Adam looked closer. They weren’t music notes, but strange occult symbols. Whorls and spiky edged shapes coiled into shapes that hinted at pentagrams, threatened to coalesce into goat skull-shaped sigils.
He folded the cartoon and put it in his coat pocket.
When he joined Jason on the back porch he was disappointed to see that Vince was not there.
“No Vince?”
“Nope. Said he wanted to jerk off to Thundarr in private.”
“Better than you spankin’ it to Ookloa.”
Adam glanced back at his house and wondered why his mom had placed a jack-o’-lantern on the porch when no trick-or-treaters had ever visited in all the years they’d lived here. He watched the pumpkin’s candle flame grow smaller the deeper they traveled into the forest.
They continued walking into the woods while cracking crude jokes at each other’s expense.

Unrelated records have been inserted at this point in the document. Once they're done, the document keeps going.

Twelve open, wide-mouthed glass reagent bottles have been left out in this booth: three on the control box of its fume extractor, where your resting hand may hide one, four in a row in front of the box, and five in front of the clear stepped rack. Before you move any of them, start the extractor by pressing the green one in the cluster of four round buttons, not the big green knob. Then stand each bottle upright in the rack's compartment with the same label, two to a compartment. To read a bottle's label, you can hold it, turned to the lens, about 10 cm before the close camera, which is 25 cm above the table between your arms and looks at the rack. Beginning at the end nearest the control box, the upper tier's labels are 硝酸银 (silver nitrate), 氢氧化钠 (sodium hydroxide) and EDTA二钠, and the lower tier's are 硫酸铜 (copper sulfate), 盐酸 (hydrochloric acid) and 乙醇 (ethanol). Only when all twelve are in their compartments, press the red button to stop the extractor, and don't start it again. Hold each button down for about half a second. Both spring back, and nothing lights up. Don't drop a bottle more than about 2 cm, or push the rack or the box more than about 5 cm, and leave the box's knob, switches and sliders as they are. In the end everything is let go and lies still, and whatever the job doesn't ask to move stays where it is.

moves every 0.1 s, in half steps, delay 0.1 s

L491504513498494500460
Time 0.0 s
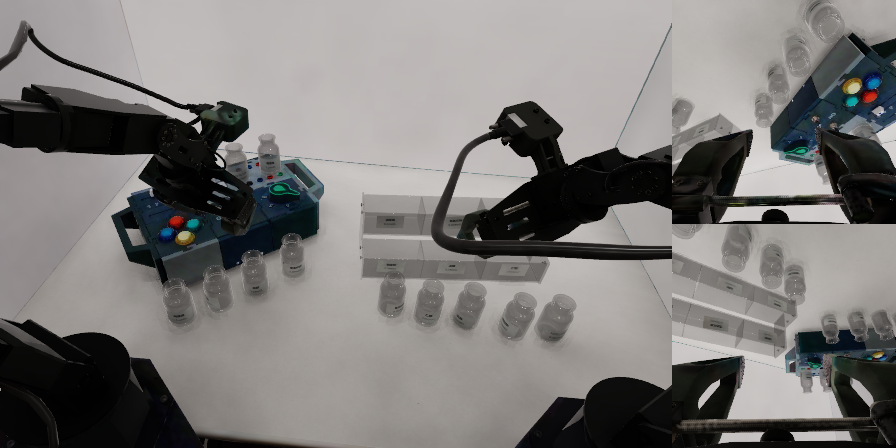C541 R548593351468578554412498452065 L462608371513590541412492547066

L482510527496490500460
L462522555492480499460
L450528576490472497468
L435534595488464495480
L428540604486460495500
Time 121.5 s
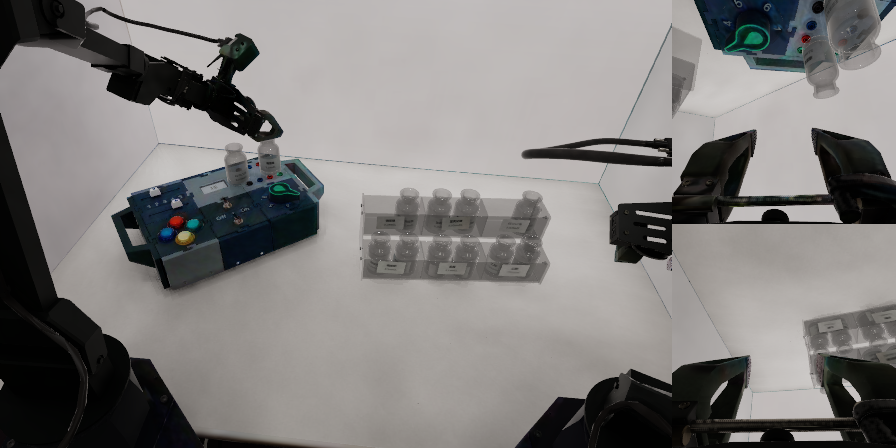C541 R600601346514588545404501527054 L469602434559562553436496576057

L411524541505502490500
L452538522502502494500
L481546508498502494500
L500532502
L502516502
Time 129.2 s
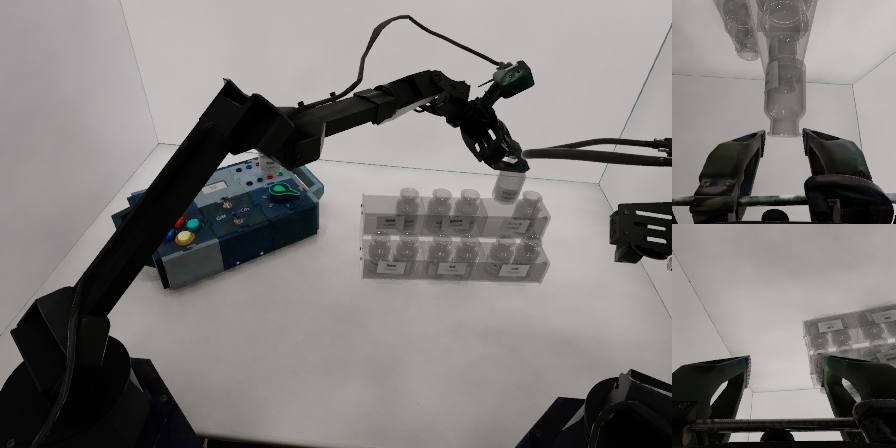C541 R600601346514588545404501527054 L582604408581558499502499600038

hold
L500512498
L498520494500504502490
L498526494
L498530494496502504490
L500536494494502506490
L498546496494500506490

The rain fell in a fine layered mist. Adam was confused; they should’ve been on top of the Stanton house by now. He assumed if they cut across the mountain they’d come out near the murder house. So where was it?
He felt detached, floating above the trees, watching himself trudge along as the hill rose slightly. The area was covered in a lush carpet of moss that squelched at every step. The sweet scent of burning oak wafted from distant fireplaces. Jason kept swiping a thick branch against the trees, spraying chunks of bark with each blow. Adam winced at every strike; the thought of these centuries old woods being abused bothered him.

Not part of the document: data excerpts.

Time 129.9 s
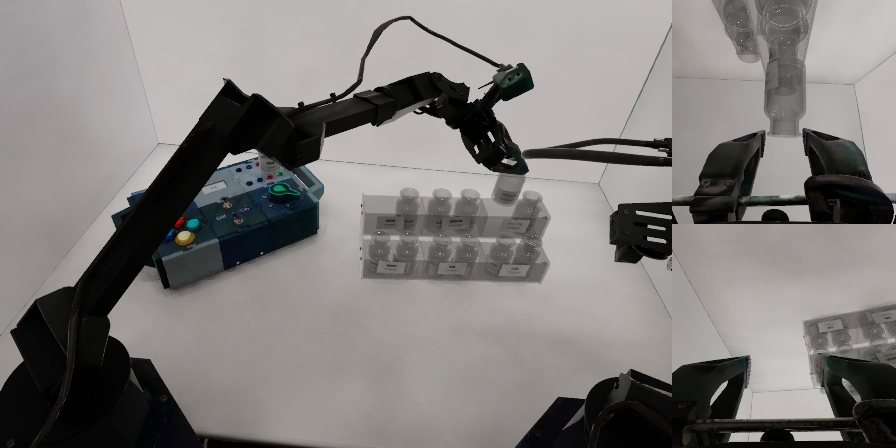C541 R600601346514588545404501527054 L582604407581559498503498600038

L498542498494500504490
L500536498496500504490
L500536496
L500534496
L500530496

They reached the top of the rise. The trees thinned out below into a shallow valley darker than the drizzly night. A breeze dipped into the sunken area blowing an earthy odor into their faces, like molde
ring leaves or wet fur. The sky was obscured by plump black clouds. Adam thought there was a hint of illumination behind them.

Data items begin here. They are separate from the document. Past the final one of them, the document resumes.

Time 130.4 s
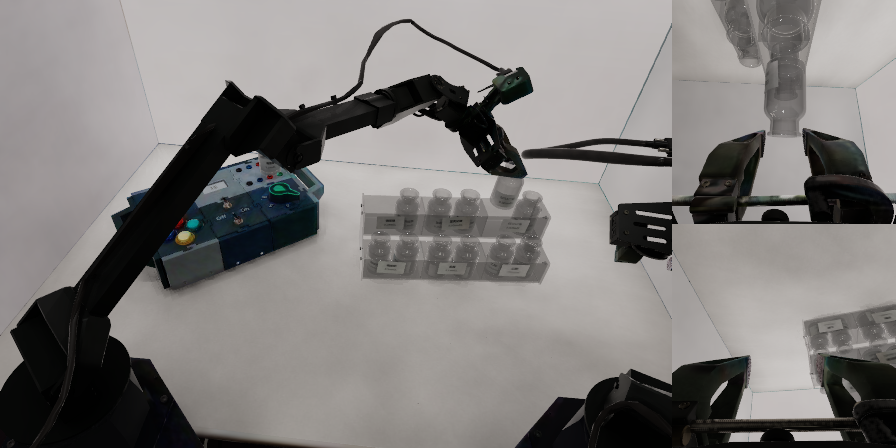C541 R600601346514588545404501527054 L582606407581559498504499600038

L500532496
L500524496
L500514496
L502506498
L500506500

“Jas’, I think we must’ve walked by Stanton’s house alre—”.
Adam’s flashlight illuminated a body partially buried by tangerine and scarlet veined leaves. He could make out an outline that suggested a petite head and legs roughly the size of a child’s.
“Oh Jesus.” Adam said. “I am so not going down there.”
“What the hell wuss. Someone dumped their trash bags or something.” Jason skidded down the short decline by pushing himself from tree trunk to tree trunk.
“See?” Jason tapped the form with his foot. It gave a hollow sound. Brushing the leaves away revealed a 3-foot tall Virgin Mary statue.
Adam moved forward for a better look. Something crumbled underfoot.
He moved his light to the object. It was a large plaster crucifix shattered into several powdery segments. The messiah’s chest now bore a hole in the shape of his shoe.
Their flashlights reflected off of lacquered plaster fragments. Dozens of Christian icons were strewn about, the remnants of a few still hanging on the trees like folk art.
A branch cracked loudly somewhere in the woods.
“We’re surrounded.” Adam wasn’t sure why he’d said it.
Jason assumed he was referring to the scattered figures, so he started to kick at the leaves to find more.
“Check this out.” Jason held up another plaster Virgin Mary. She had a bright turquoise 5-pointed star glued to her neck. Her robe was spattered with red and black candle drippings.
Adam was both terrified and confident now that his faith in the spread of cults could no longer simply be dismissed as fundamentalist paranoia. “You know what this is. A coven. Gotta be. Halloween night. The murders. This desecration of Christ stuff.” He looked around the forest nervously.